Question

The \(\mathrm{pH}\) of solution made by mixing \(50 \mathrm{~mL}\) of \(0.01 \mathrm{M}\) barium hydroxide solution with \(50 \mathrm{~mL}\) of \(\mathrm{H}_{2} \mathrm{O}\) is: (a) \(3.0\) (b) \(6.0\) (c) \(12.0\) (d) \(15.0\)

Short answer

The pH of the solution is 12.0.

Step-by-step solution

Understand the Problem Statement

We need to find the \( \mathrm{pH} \) of a solution made by mixing \( 50 \) mL of \( 0.01 \mathrm{M} \) barium hydroxide \( \left(\mathrm{Ba(OH)_2}\right) \) with \( 50 \) mL of water. Barium hydroxide is a strong base, and each molecule provides two hydroxide ions \( \left(\mathrm{OH}^{-}\right) \) to the solution.

Calculate the Total Volume of the Solution

The solution is prepared by mixing \( 50 \) mL of barium hydroxide solution with \( 50 \) mL of water. Therefore, the total volume of the resultant solution is \( 50 + 50 = 100 \) mL.

Determine the Concentration of Hydroxide Ions

Since \( \mathrm{Ba(OH)_2} \) dissociates completely in solution to give \( 2 \mathrm{OH}^- \) ions, the concentration of \( \mathrm{OH}^- \) will be \( 2 \times 0.01 \mathrm{M} \) in the original \( 50 \) mL solution. Thus, \( [\mathrm{OH}^-] = 0.02 \mathrm{M} \).

Adjust Concentration for Dilution

After mixing with \( 50 \) mL water, the solution has doubled in volume, reducing the concentration of \( \mathrm{OH}^- \) by half. Thus, the new concentration is \( \frac{0.02}{2} = 0.01 \mathrm{M} \) in the 100 mL solution.

Calculate the pOH of the Solution

The \( \mathrm{pOH} \) is calculated using the formula \( \mathrm{pOH} = -\log_{10} [\mathrm{OH}^- ] \). Substituting the concentration: \( \mathrm{pOH} = -\log_{10} (0.01) = 2 \).

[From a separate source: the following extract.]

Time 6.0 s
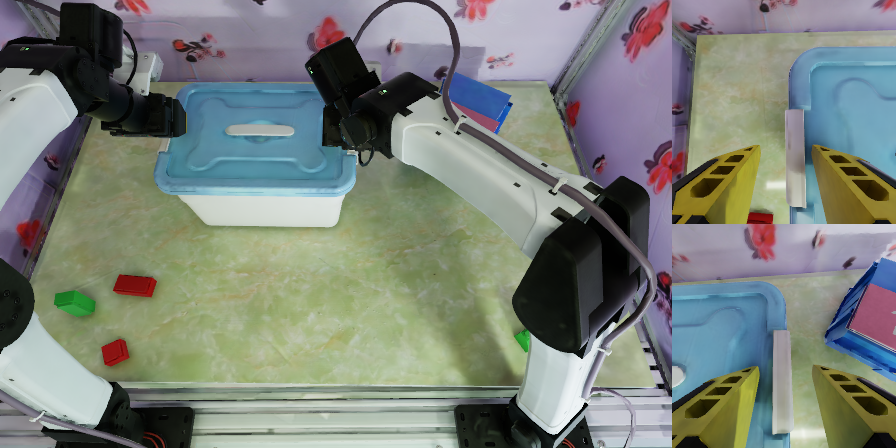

Determine the pH of the Solution

Since \( \mathrm{pH} + \mathrm{pOH} = 14 \), we can find \( \mathrm{pH} \) by subtracting \( \mathrm{pOH} \) from 14. Thus, \( \mathrm{pH} = 14 - 2 = 12 \).

Key concepts

barium hydroxide

Barium hydroxide, often denoted as \( \mathrm{Ba(OH)_2} \), is an inorganic compound commonly used for titration in chemistry labs due to its complete dissociation in water. It is categorized as a strong base, meaning it fully ionizes in solution to release hydroxide ions \( \mathrm{OH^-} \). This characteristic makes barium hydroxide highly effective in altering the pH of a solution, raising it significantly when mixed with water. The chemical dissociation of barium hydroxide in water can be represented by the reaction:

• \( \mathrm{Ba(OH)_2 \rightarrow Ba^{2+} + 2OH^-} \)

This reaction indicates that each mole of \( \mathrm{Ba(OH)_2} \) yields two moles of hydroxide ions, which significantly impacts the hydroxide ion concentration of the solution. Understanding the dissociation process and relative strength of the base is crucial for correct pH calculations in various chemical applications.

hydroxide ion concentration

The concentration of hydroxide ions in a solution is pivotal for calculating the solution's pH and pOH. In the context of barium hydroxide, the concentration of \( \mathrm{OH^-} \) ions can initially be determined prior to any dilution. For example, in a \( 0.01 \mathrm{M} \) barium hydroxide solution, the dissociation step informs us that:

• \( [\mathrm{OH^-}] = 2 \times 0.01 \mathrm{M} = 0.02 \mathrm{M} \)

This calculation follows from knowing that each molecule of barium hydroxide releases two hydroxide ions. It is important to remember that any dilution, such as adding water, will affect this concentration. Calculating the hydroxide ion concentration accurately is a critical step for further calculating the pOH and eventually the pH of the solution.

pOH calculation

Calculating pOH is an essential skill when dealing with basic solutions. The pOH is related to the concentration of hydroxide ions \([\mathrm{OH^-}]\) and is calculated using the formula:

• \( \mathrm{pOH} = -\log_{10} [\mathrm{OH^-}] \)

For example, with a hydroxide ion concentration of \( 0.01 \mathrm{M} \), the calculation would be:

• \( \mathrm{pOH} = -\log_{10} (0.01) = 2 \)

This numerical value of pOH further connects to the pH of the solution through the fundamental relationship:

• \( \mathrm{pH} + \mathrm{pOH} = 14 \)

Thus, knowing the pOH helps complete our understanding of the solution's acidity or basicity by easily determining the pH.

dilution effect in solutions

Dilution is the process of reducing the concentration of a solute in a solution, usually by adding more solvent. In the context of this exercise, understanding the dilution effect is crucial because the mixing of \( 50 \mathrm{~mL} \) of barium hydroxide solution with \( 50 \mathrm{~mL} \) of water effectively doubles the total volume of the solution. This results in a new total volume of \( 100 \mathrm{~mL} \), reducing the concentration of hydroxide ions by half:

• New concentration of \( \mathrm{OH^-} = \frac{0.02 \mathrm{M}}{2} = 0.01 \mathrm{M} \)

Understanding dilution is vital as it directly affects any subsequent pOH and pH calculations. Chemical solutions often require precise concentrations for accurate reactions and analysis, making understanding dilution effects fundamental in chemical calculations and experiments.